2014-10-13 Thread Gregory Szorc

On 10/13/14 4:54 PM, Chris More wrote:

Does anyone know or could any of you create a breakdown of the major blocks of 
the Firefox installer and each of their respective sizes or percentage of the 
whole?

For example, the win32 installer for Firefox 32 is 34MB. The Firefox Growth 
team [1] like to know of that 34MB, what is the percentage or size of each of 
the components within the 34MB. As for the granularity of the breakdown, it 
would be by some logic way of breaking down Firefox. For example, SpiderMonkey, 
tools, XUL, etc. I'll leave the granularity up to you on what you consider a 
logic block to quantify together.

Why am I asking this?

The win32 Firefox full installer continues to grow (see attachment) each 
release and it has been on an increasing growth since Firefox 29. Like anything 
on the web, the time it takes to download something (webpage, binary file, 
etc.) affects the key conversion rate by some amount. The Firefox Growth team 
has a project to understand what features/changes in Firefox are contributing 
to the growth or size of the installer. We've asked a few times previously, but 
it doesn't look like the documentation or analysis exist.

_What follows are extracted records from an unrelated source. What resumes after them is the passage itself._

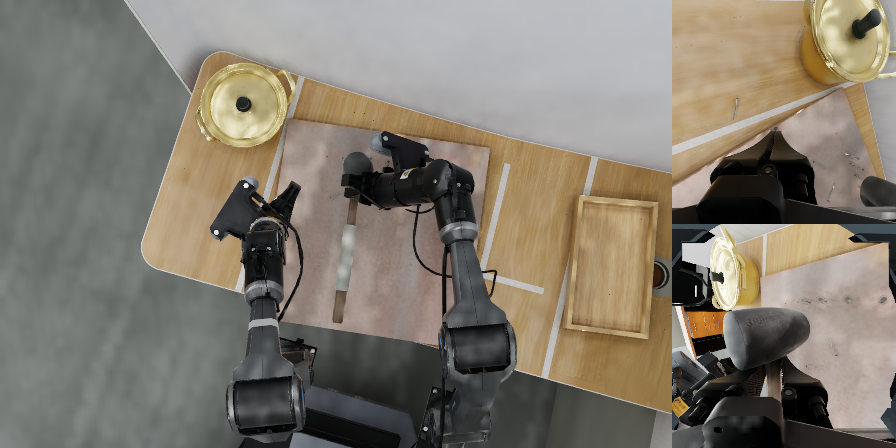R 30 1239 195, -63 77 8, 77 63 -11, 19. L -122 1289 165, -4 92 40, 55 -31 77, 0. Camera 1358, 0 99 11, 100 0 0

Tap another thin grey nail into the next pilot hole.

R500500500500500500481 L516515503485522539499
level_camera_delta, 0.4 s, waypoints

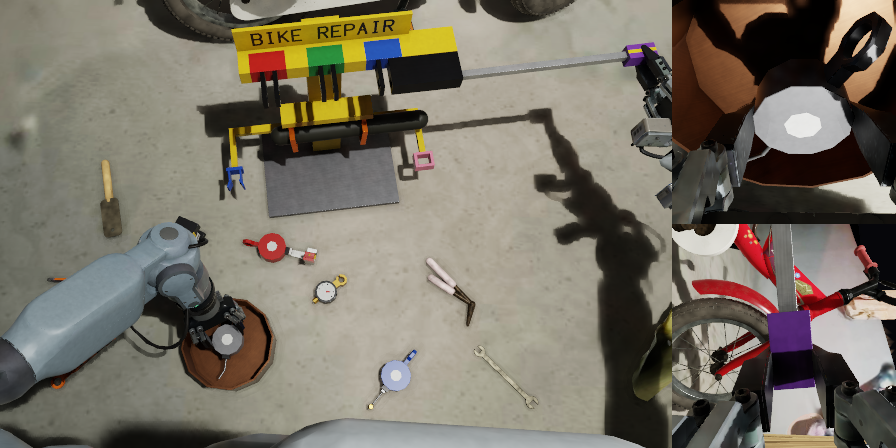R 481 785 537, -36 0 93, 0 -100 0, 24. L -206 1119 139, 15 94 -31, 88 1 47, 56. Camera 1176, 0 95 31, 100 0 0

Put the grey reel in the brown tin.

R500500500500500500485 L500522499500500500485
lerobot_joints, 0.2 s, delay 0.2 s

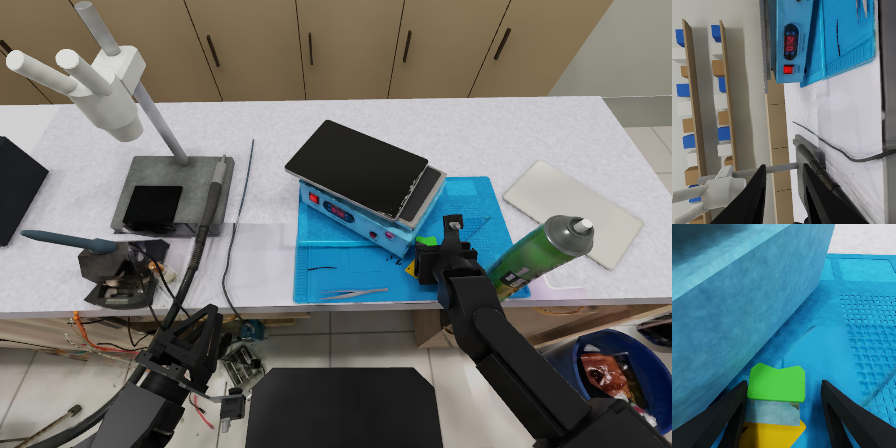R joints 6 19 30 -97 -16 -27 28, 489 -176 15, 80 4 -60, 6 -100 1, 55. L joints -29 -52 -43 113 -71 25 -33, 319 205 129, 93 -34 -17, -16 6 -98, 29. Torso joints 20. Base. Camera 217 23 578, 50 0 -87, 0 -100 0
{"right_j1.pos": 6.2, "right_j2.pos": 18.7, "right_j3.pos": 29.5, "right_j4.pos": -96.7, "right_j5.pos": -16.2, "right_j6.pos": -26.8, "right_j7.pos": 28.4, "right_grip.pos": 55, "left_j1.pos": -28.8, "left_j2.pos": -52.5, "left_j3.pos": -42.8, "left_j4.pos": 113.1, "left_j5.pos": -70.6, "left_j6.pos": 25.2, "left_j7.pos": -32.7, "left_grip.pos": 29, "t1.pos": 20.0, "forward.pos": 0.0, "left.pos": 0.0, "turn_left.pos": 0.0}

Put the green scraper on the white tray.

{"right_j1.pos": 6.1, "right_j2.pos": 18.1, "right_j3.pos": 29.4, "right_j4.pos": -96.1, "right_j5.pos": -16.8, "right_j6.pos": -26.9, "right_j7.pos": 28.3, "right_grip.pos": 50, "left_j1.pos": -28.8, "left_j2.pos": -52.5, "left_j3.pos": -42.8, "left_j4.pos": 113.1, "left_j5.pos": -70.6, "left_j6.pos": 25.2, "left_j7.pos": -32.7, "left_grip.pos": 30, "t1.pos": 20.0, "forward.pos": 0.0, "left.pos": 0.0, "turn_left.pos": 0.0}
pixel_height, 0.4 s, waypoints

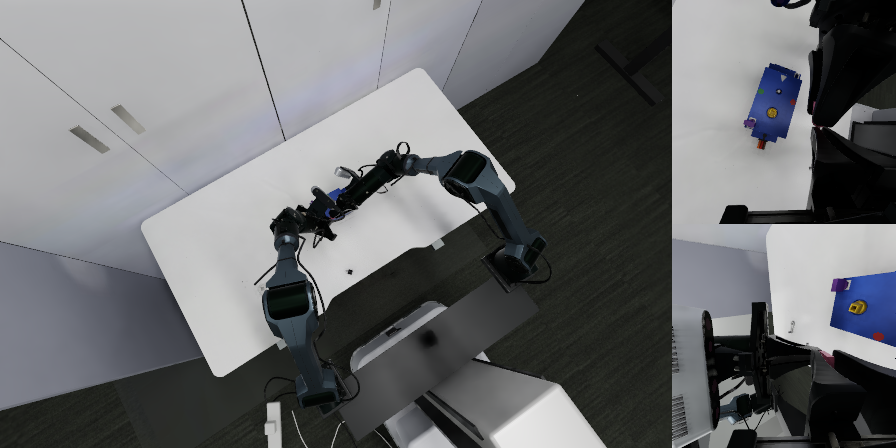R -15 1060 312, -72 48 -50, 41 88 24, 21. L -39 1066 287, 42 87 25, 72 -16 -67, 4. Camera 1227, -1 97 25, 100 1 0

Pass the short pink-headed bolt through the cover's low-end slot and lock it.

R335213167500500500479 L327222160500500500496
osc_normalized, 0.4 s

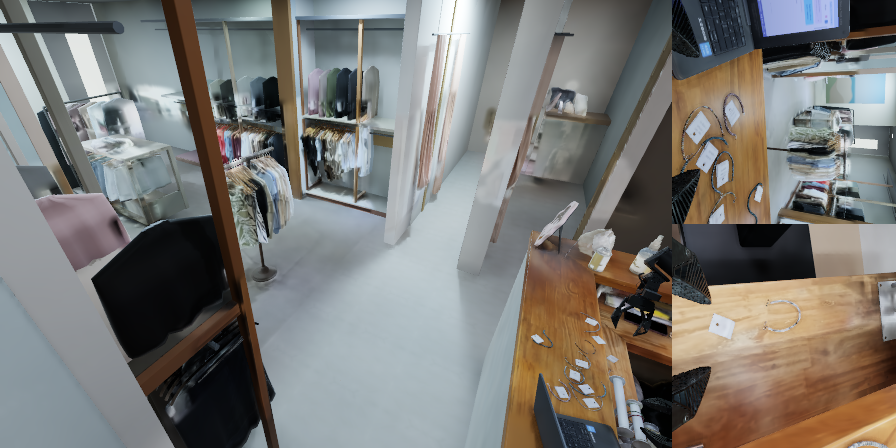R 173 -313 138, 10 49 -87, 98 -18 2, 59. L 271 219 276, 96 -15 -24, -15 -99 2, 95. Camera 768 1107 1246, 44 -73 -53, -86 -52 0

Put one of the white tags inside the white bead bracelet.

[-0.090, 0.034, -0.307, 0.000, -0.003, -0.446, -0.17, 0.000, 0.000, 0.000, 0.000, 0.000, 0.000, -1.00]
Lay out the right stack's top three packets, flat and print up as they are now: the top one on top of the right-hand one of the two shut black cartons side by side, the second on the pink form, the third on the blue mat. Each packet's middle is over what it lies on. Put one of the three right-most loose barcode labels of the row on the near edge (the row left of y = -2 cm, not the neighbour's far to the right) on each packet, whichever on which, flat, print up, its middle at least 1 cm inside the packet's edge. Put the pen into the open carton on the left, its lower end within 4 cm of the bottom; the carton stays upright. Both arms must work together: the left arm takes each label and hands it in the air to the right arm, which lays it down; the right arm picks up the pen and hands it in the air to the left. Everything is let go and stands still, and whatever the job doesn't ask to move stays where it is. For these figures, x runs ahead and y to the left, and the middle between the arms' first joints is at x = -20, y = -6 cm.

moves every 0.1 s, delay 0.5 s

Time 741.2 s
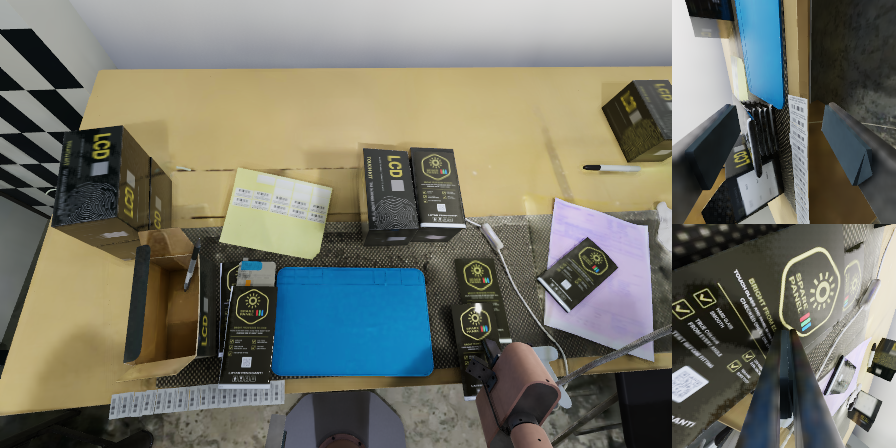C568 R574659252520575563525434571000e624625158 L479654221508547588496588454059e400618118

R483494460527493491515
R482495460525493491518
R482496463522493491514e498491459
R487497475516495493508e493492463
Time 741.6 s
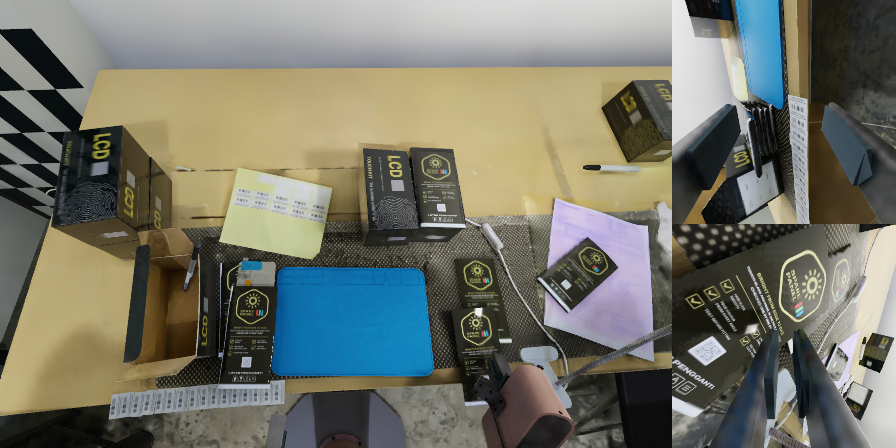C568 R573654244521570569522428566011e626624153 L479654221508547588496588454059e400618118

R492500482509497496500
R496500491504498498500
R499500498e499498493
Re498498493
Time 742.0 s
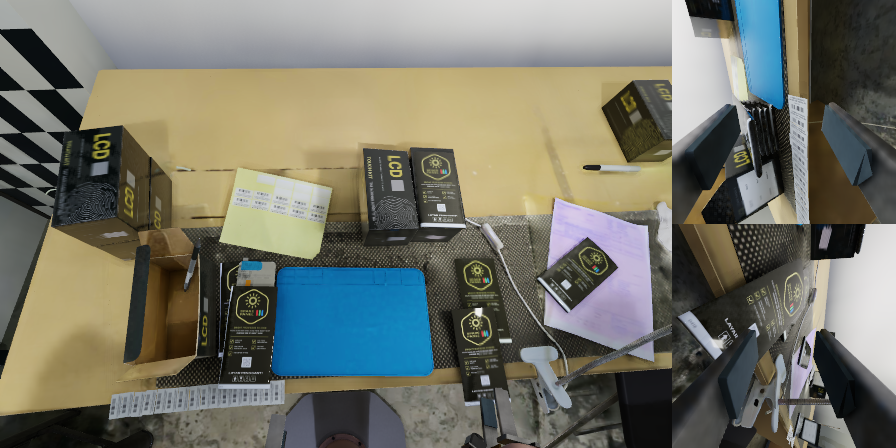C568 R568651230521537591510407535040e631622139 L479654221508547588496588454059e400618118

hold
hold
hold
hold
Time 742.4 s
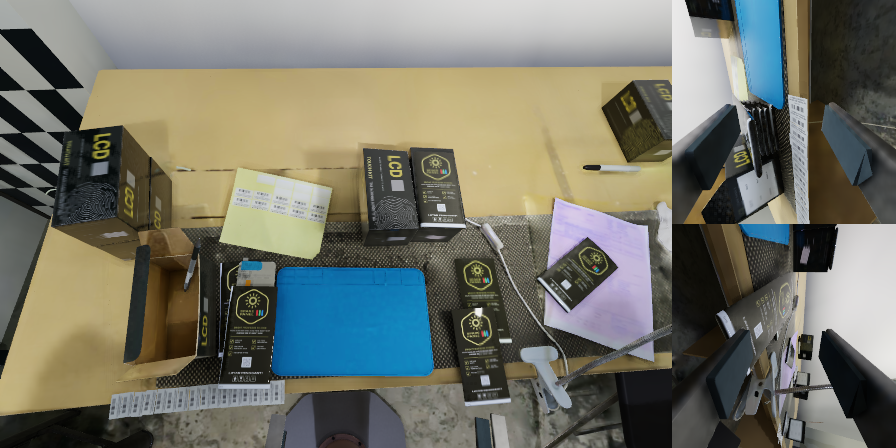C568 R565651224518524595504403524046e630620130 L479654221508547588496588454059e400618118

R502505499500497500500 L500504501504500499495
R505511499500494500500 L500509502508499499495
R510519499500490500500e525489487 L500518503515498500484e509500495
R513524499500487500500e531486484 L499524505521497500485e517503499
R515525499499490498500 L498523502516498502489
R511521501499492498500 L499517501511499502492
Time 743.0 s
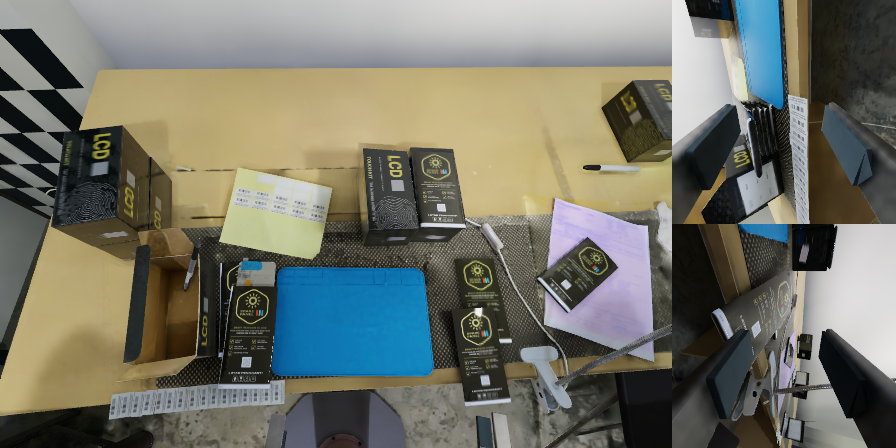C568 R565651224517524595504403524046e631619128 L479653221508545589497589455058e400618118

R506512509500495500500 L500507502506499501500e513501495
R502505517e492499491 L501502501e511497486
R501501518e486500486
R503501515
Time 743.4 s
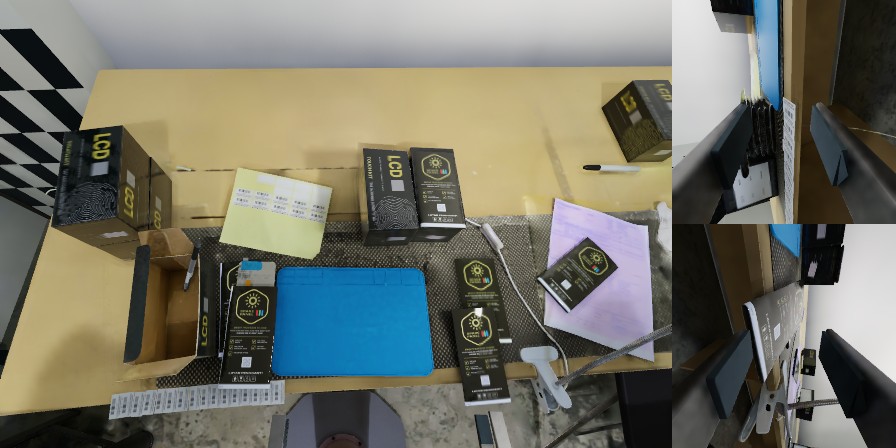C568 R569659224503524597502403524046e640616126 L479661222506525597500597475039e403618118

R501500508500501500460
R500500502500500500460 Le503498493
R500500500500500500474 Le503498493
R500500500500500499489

Would anyone be able to take on this project as it would be very helpful to the 
team? I am imagining a pie chart of the the current installer and then a table 
of the name of each component, their size (KB or MB), and any additional meta 
data.


If you are looking for ideas on how to reduce download size, the way 
omni.ja is included in the installer could be reduced by 4+ MB. Both 
omni.ja and browser/omni.ja are zip archives, where each file has a 
separate compression context. If you treat all files from those two 
archives as a single compression context (like tar+bz2) and stuff them 
in a single archive, you get size reductions of 4+ MB due to the 
compression engine sharing state between files. We can't install omni.ja 
like this on client systems because it is bad for performance (we want 
the ability to extract individual files without reading a large 
compression context - this is a benefit of the zip format). But we could 
ship the files optimized for size (or have installer's compression 
handle the files individually) and have the installer re-encode them to 
omni.ja so they are optimized for performance.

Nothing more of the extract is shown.